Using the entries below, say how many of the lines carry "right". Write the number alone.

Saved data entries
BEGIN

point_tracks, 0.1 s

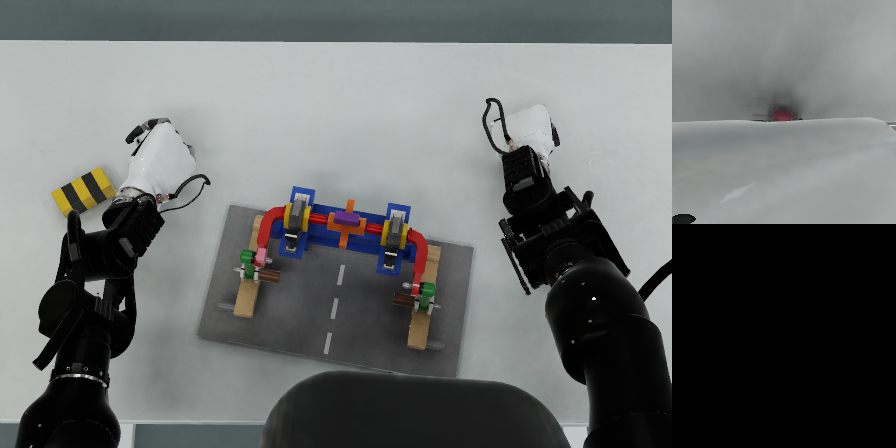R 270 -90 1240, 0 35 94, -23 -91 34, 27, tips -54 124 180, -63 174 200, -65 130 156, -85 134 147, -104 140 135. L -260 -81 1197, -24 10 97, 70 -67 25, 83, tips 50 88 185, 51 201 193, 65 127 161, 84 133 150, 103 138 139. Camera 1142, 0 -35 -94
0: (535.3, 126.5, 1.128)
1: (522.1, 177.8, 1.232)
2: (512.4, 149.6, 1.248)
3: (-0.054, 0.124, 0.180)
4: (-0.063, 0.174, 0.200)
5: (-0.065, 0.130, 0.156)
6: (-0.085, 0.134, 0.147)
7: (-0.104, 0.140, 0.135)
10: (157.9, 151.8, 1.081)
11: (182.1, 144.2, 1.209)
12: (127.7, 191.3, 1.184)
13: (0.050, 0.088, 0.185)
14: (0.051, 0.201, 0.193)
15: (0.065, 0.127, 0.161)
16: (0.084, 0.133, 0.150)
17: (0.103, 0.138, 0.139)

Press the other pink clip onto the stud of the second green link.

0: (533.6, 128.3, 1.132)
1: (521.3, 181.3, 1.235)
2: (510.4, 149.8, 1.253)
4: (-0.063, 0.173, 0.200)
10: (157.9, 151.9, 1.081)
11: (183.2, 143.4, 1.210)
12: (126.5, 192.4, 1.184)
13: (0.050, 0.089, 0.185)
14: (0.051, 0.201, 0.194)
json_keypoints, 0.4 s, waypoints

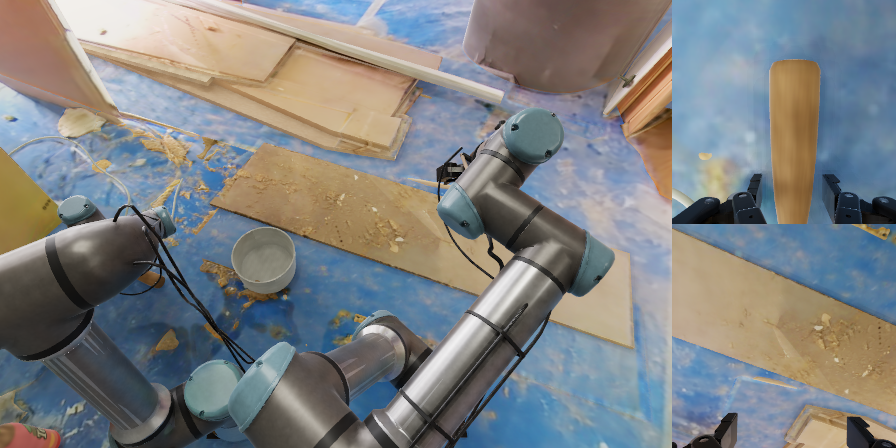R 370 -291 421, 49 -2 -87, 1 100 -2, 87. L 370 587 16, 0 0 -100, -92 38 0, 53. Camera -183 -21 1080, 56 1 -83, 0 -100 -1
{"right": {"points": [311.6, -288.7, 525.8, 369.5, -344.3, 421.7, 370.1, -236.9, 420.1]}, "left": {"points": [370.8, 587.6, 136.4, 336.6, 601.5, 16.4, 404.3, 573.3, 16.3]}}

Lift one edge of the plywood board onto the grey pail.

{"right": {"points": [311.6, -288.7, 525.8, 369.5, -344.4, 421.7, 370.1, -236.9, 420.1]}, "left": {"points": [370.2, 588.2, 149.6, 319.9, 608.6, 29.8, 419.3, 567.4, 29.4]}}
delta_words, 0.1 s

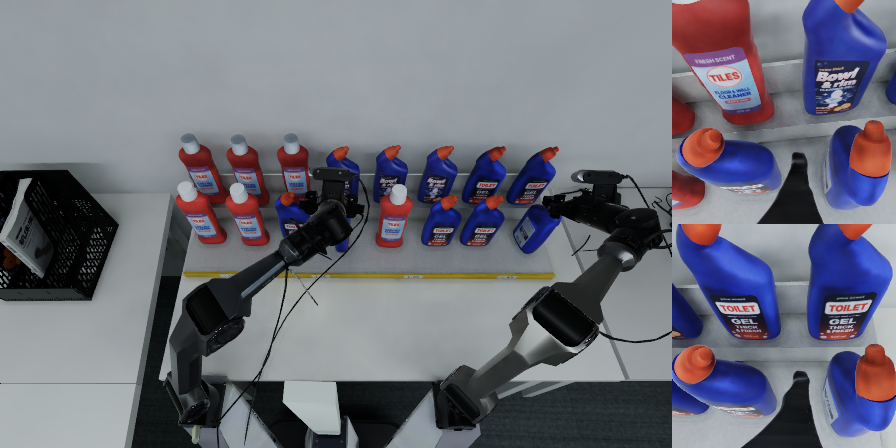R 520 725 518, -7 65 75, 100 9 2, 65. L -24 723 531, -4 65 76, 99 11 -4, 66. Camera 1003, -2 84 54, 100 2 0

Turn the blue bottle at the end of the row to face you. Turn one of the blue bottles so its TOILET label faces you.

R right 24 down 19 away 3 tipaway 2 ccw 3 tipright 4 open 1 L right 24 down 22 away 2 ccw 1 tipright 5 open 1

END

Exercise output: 3